Я зажмурил глаза — что же? Он прав. В этом мире всегда победитель убивает побежденного.
Но Медведь мягко опустил меня на песок, взъерошил мои волосы и ушел, смеясь, отплевывая соленую воду: рыжая шерсть его светлела, высыхая. А я поплелся униженный — не Медведь, а я!
С тех пор мне показалось, что Медведь — мой враг, враг хуже, чем Килик. Я строил скифу каверзы — сыпал землю ему в кашу, а он ел, скрипя песком на зубах, потому что никогда не наедался досыта. Раз я перерезал ему ремни сандалии — он запутался и упал; все смеялись, а Килик велел скифа высечь за испорченную обувь. Я понимаю, он имел полное право надавать мне подзатыльников или вывернуть ухо (вы знаете, какая у него ручища?

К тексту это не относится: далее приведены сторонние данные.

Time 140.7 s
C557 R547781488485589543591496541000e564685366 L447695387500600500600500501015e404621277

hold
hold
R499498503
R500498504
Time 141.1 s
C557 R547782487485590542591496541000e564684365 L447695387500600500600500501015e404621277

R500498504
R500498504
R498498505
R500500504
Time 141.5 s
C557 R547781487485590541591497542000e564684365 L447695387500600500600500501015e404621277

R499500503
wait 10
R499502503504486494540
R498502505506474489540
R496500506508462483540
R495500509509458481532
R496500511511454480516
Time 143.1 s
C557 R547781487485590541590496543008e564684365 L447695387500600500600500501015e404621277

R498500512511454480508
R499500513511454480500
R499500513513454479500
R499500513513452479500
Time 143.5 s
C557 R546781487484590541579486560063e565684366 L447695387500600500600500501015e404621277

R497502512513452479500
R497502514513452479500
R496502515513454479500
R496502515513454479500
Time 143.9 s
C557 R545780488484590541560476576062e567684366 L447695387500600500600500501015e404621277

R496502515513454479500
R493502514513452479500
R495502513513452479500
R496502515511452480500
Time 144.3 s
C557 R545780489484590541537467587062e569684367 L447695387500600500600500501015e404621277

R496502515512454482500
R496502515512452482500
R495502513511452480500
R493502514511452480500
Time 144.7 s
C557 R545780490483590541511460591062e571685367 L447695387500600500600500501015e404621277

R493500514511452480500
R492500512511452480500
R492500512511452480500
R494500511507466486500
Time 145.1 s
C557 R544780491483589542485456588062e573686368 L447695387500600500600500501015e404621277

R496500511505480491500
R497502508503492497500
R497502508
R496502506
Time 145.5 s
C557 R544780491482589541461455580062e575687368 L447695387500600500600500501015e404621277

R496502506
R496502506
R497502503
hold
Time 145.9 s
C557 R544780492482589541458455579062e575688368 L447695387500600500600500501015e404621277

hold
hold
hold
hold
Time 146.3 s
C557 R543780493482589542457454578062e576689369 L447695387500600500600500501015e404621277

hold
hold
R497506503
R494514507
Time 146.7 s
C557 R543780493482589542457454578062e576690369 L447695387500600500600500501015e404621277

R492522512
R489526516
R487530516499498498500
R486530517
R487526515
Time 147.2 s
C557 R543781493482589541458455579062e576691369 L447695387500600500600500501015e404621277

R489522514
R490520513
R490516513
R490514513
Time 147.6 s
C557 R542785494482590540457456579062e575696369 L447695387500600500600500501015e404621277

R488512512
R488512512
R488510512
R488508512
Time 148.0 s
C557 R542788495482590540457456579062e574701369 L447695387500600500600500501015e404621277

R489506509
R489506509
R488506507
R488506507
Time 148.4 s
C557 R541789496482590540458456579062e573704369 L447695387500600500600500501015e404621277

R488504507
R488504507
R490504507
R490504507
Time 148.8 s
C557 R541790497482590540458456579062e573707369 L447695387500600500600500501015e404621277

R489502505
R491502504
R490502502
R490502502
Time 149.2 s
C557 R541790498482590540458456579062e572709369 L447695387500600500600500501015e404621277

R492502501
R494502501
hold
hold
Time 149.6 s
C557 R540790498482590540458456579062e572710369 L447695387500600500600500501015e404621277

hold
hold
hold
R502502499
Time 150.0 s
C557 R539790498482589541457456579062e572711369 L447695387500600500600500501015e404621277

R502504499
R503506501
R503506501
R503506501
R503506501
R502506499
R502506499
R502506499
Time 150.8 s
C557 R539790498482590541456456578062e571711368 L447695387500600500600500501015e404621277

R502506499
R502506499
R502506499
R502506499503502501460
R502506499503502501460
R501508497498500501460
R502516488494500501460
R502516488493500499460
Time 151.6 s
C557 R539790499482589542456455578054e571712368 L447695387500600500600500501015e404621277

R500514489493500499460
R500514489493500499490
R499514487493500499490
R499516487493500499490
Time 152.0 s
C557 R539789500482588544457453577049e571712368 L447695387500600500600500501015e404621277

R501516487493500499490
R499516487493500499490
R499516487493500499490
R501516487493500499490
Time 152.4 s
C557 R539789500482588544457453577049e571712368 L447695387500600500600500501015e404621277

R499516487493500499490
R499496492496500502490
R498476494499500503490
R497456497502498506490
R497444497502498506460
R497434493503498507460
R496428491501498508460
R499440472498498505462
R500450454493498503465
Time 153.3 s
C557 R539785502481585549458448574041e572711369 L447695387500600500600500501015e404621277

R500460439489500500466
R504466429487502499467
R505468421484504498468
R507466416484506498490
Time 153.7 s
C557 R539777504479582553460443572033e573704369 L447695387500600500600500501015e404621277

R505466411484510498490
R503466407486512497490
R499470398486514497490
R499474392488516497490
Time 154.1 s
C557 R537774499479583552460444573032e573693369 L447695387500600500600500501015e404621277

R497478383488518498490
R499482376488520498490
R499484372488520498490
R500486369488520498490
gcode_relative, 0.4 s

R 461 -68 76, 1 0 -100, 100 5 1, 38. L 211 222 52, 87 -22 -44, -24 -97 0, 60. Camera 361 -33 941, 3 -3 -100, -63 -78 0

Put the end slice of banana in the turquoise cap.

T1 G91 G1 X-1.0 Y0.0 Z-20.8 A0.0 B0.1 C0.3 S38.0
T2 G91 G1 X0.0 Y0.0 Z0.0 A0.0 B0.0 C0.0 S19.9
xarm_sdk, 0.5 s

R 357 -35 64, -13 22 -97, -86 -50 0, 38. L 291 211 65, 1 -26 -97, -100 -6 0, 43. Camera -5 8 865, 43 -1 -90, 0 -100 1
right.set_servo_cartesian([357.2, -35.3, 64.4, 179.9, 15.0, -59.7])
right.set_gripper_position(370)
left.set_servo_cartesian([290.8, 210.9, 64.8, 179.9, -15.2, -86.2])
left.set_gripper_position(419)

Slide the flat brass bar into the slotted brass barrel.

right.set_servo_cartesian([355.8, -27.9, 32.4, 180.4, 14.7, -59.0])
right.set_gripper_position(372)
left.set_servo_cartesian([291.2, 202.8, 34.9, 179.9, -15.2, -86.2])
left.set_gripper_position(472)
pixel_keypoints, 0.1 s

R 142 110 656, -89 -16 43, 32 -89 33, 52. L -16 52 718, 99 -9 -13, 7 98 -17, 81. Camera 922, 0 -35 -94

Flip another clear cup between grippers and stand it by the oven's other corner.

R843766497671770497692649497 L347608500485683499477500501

Как у циклопа!). Но он не считал меня равным противником, при встрече даже приветливо махал мне рукой. Вот это-то и выводило меня из себя!
Он быстро научился греческому языку, хотя и говорил коверкая слова, как будто у него во рту был не язык, а обрубок. Взрослые рабы стали относиться к нему с некоторым почтением, потому что он усмирял драки, мирил ссорившихся, даже разбирал тяжбы, которые рабы не хотели выносить на суд хозяев.
Как-то Килик на вечерней поверке пригрозил ему, что сошлет в рудники, если он не перестанет собирать вокруг себя рабов и шептаться с ними.
Я злорадно подумал: «Хоть бы сослали, вот бы он порастряс свою геракловскую мощь в мрачной и сырой шахте!»